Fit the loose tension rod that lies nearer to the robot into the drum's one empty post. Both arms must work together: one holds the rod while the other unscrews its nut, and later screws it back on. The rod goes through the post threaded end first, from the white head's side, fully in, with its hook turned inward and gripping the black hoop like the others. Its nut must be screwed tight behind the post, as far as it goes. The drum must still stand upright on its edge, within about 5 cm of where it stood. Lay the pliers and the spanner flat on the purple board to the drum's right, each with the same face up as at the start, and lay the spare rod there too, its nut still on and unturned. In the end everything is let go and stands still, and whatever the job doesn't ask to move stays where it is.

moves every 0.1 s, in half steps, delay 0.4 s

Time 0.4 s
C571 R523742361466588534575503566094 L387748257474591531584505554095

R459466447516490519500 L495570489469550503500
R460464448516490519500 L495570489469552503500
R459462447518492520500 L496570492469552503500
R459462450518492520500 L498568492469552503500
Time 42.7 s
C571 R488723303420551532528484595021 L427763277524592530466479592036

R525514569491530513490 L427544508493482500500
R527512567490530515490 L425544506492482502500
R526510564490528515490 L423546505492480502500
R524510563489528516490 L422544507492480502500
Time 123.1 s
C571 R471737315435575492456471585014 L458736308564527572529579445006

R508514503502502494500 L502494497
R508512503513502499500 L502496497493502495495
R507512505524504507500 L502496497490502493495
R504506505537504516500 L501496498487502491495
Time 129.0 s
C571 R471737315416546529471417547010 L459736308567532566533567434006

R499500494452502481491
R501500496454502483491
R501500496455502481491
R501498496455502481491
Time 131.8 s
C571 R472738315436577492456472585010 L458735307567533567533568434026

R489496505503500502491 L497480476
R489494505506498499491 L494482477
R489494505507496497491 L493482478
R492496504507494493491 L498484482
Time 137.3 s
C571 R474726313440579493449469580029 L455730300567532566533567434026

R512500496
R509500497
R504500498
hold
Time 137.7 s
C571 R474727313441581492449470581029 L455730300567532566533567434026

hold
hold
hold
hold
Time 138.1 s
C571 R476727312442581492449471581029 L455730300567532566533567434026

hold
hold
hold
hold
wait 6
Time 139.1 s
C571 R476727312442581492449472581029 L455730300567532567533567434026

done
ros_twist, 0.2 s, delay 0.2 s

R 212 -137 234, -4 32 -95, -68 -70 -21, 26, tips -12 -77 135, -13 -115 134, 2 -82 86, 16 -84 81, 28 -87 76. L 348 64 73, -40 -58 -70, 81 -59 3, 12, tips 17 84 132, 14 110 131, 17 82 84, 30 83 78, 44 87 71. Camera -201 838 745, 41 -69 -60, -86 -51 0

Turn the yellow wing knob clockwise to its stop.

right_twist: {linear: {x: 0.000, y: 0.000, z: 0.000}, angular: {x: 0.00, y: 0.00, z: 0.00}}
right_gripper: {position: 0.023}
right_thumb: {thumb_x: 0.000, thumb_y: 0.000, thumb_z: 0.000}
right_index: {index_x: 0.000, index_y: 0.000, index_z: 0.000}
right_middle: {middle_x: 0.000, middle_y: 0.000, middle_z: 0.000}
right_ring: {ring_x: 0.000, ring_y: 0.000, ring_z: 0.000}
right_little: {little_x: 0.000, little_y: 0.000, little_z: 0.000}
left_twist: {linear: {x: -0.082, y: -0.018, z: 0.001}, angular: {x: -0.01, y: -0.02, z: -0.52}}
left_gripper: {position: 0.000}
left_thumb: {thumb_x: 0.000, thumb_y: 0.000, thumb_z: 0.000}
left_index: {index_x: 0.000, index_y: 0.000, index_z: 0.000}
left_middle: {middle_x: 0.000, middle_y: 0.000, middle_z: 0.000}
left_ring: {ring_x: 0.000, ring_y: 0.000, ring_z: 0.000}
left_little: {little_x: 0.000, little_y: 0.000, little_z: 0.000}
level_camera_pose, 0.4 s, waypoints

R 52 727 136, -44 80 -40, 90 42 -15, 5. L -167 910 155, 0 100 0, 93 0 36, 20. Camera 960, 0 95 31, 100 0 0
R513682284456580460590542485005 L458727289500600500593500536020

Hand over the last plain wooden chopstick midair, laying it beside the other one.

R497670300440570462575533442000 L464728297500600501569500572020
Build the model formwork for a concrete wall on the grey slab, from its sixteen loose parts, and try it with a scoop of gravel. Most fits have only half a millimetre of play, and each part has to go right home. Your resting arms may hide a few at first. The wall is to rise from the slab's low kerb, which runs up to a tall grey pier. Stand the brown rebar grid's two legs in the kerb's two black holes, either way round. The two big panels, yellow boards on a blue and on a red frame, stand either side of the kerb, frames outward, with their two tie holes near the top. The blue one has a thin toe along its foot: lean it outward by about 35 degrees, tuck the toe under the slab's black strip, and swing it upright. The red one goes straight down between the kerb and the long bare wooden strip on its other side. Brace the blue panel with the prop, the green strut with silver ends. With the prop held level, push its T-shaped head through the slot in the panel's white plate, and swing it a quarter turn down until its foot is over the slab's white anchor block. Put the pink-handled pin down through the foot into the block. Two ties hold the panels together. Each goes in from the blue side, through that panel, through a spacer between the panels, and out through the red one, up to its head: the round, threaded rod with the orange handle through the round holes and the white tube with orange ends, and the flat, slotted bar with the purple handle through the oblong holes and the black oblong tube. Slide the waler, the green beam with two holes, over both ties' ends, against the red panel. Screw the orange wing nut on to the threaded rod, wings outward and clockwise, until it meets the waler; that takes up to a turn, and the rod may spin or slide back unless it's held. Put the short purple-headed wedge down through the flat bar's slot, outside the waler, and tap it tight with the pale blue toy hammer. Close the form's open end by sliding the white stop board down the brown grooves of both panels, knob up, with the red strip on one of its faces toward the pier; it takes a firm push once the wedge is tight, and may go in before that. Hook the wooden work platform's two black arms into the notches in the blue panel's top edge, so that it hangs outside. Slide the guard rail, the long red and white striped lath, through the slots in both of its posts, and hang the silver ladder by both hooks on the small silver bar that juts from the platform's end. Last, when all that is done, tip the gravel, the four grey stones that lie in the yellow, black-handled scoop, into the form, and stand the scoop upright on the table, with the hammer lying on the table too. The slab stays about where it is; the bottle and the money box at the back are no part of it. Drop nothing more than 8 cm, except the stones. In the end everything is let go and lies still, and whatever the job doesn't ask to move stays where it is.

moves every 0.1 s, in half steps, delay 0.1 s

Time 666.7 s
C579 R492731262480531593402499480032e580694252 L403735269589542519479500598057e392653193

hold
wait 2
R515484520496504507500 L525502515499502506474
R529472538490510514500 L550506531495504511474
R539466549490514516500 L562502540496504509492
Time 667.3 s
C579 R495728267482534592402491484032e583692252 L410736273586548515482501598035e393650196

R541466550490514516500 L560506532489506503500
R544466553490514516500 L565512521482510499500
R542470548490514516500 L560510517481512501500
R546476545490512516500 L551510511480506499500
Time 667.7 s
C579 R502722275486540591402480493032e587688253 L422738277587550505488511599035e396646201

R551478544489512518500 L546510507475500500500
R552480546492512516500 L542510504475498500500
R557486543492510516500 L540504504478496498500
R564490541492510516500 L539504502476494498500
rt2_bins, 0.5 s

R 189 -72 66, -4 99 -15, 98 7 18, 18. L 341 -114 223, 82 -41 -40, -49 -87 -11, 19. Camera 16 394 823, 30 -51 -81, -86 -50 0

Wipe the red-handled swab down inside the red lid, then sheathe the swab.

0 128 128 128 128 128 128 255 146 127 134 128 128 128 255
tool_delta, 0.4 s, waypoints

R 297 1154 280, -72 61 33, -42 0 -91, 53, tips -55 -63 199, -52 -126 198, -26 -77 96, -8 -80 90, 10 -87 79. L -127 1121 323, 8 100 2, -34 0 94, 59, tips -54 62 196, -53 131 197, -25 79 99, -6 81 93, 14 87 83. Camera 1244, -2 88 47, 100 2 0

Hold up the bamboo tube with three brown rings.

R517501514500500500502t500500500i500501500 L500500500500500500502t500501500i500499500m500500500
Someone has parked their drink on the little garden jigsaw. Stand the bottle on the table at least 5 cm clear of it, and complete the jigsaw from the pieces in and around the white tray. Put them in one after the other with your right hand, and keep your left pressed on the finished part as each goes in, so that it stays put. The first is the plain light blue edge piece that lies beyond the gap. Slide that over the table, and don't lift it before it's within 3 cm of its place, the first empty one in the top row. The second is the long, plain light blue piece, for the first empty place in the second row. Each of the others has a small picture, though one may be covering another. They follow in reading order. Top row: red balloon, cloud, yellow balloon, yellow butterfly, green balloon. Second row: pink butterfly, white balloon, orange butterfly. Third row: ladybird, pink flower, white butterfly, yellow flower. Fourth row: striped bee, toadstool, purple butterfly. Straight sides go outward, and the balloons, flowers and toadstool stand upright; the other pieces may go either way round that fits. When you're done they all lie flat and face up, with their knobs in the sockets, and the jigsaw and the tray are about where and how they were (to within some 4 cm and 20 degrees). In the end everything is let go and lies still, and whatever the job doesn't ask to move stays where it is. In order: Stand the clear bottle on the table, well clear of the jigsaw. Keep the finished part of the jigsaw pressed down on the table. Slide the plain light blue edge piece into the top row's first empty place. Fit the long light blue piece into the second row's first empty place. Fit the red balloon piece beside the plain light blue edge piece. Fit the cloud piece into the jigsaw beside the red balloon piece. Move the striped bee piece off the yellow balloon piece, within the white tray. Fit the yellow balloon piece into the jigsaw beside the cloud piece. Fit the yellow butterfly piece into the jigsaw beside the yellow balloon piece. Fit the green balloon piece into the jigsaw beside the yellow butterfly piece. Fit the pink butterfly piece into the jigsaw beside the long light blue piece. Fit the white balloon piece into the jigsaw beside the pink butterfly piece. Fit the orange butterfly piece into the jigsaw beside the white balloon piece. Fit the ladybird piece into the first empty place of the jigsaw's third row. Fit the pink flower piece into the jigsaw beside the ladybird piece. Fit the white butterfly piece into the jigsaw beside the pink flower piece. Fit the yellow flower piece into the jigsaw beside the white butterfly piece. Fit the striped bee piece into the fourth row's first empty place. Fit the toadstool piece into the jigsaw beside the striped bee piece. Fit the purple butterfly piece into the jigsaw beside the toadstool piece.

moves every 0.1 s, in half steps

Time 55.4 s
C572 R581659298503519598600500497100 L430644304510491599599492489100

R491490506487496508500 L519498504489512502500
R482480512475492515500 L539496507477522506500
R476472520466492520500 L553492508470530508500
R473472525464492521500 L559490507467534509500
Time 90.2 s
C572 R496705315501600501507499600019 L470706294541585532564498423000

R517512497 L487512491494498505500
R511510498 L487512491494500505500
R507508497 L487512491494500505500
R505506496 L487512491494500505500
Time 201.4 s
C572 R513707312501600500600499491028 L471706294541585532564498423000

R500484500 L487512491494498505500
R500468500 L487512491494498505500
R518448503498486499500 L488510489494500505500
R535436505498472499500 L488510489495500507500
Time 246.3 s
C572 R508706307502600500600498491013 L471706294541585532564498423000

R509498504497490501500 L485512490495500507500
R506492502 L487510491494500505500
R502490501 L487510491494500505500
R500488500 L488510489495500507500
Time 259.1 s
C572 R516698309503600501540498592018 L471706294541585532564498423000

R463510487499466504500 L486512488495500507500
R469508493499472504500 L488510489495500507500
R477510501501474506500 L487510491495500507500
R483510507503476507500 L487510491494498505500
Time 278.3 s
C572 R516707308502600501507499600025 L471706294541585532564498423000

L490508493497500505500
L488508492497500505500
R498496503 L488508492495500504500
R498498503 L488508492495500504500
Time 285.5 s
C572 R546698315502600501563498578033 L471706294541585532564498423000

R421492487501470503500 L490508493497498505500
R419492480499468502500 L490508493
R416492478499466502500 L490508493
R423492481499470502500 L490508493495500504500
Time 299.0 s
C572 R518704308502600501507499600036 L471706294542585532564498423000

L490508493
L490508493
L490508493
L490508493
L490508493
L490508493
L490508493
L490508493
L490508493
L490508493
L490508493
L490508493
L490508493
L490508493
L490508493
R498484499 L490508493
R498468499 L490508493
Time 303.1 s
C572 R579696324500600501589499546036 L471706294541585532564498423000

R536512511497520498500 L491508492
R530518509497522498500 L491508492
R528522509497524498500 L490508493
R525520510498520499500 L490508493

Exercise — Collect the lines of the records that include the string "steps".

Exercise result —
moves every 0.1 s, in half steps, delay 0.4 s
moves every 0.1 s, in half steps, delay 0.1 s
moves every 0.1 s, in half steps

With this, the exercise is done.